Firms don't have to give in to compensation claims
The belief in 'compensation culture' is so ingrained that firms will sometimes give in to claims they could successfully defend because they fear the court system is biased against them. Marcus Brown says a recent case shows that such fears are unjustified.
A myth has developed over the last 10 years that we live in a compensation culture in which a tiny mistake could see a firm being sued for hundreds of thousands of pounds.
Thankfully, like all myths, this is simply not true. A few sensational stories about extravagant employment or injury claims may sometimes hit the headlines but they rarely turn out to be accurate and are certainly not typical.
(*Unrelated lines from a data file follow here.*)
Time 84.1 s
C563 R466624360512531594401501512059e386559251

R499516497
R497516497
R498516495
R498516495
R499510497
As long ago as 2004, the Better Regulation Task Force conducted a study into compensation culture and concluded that it didn't exist. If anything, the overall number of claims was going down rather than increasing.
That did little to dislodge the myth, however, which is unfortunate because it can affect the way firms approach employment tribunals or health and safety matters. Unfortunately, many firms will cave in and settle when faced with claims because, according to a recent CBI survey, they believe the justice system is ineffective or skewed against them.
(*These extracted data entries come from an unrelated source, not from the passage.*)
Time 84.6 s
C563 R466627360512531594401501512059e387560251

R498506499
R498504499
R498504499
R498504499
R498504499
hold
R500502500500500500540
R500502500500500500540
It is important, of course, to pay due attention to safety issues and ensure all the correct legal procedures are followed when dealing with staff and customers, but firms should not be afraid to defend claims where appropriate.
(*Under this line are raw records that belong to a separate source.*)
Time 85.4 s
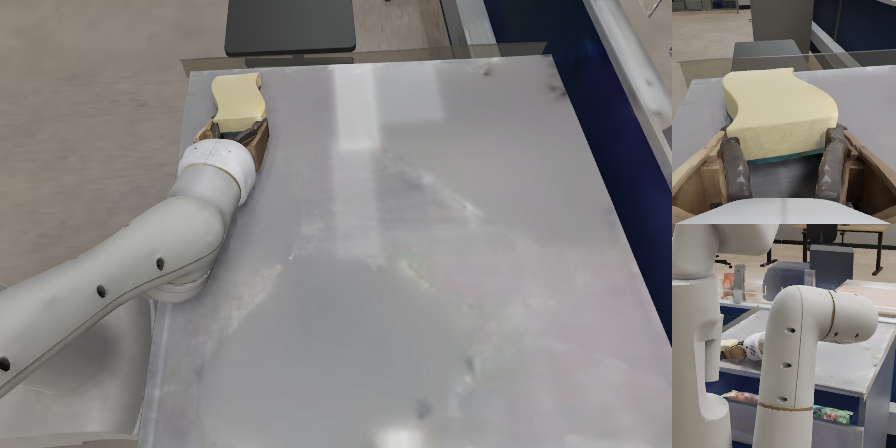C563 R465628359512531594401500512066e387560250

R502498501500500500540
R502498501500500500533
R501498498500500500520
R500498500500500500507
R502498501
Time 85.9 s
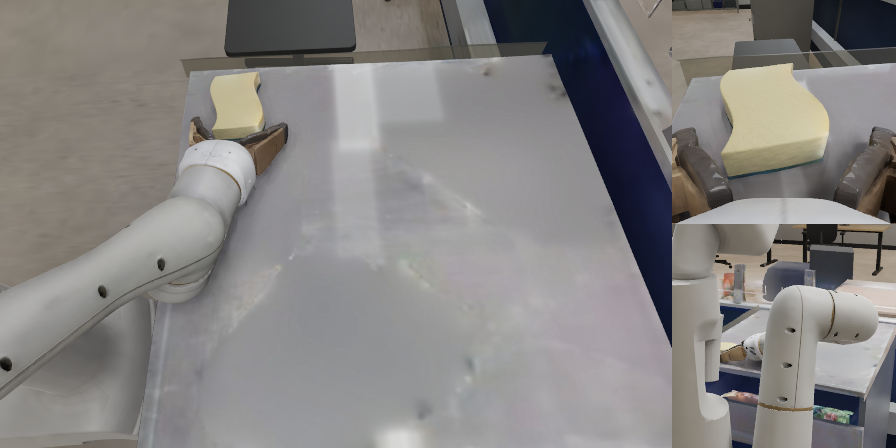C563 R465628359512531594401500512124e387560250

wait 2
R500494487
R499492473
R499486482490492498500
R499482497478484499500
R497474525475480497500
A recent case before the Court of Appeal shows that companies can stand their ground and win.
It involved a supermarket customer who tripped over a basket which had been discarded near the check-out counter. She fell and sustained a painful shoulder injury.
The woman sued alleging that the supermarket had been negligent. The Court of Appeal, however, rejected her claim for compensation.
The court accepted the supermarket's evidence that it had good safety measures in place and had done all it reasonably could to prevent accidents happening.
The area was checked for potential hazards every five minutes or so. It was likely that the stray basket has been discarded by another shopper and had only bee left there a very short time.
The court also accepted that the staff were trained to remove stray items and so it was difficult to see what more the supermarket could have done to prevent the accident.
The customer's argument that a member of staff should have been assigned to check all aisles to identify hazards was setting too high a standard when other safety measures were already in place.
In any case, even if such a person had been employed, the accident could still have happened.
This common sense approach by the court system is the norm when dealing with compensation claims. Firms should not be afraid to defend a case if they have done nothing wrong. It is cheaper and far more satisfying than simply caving in to unreasonable claims.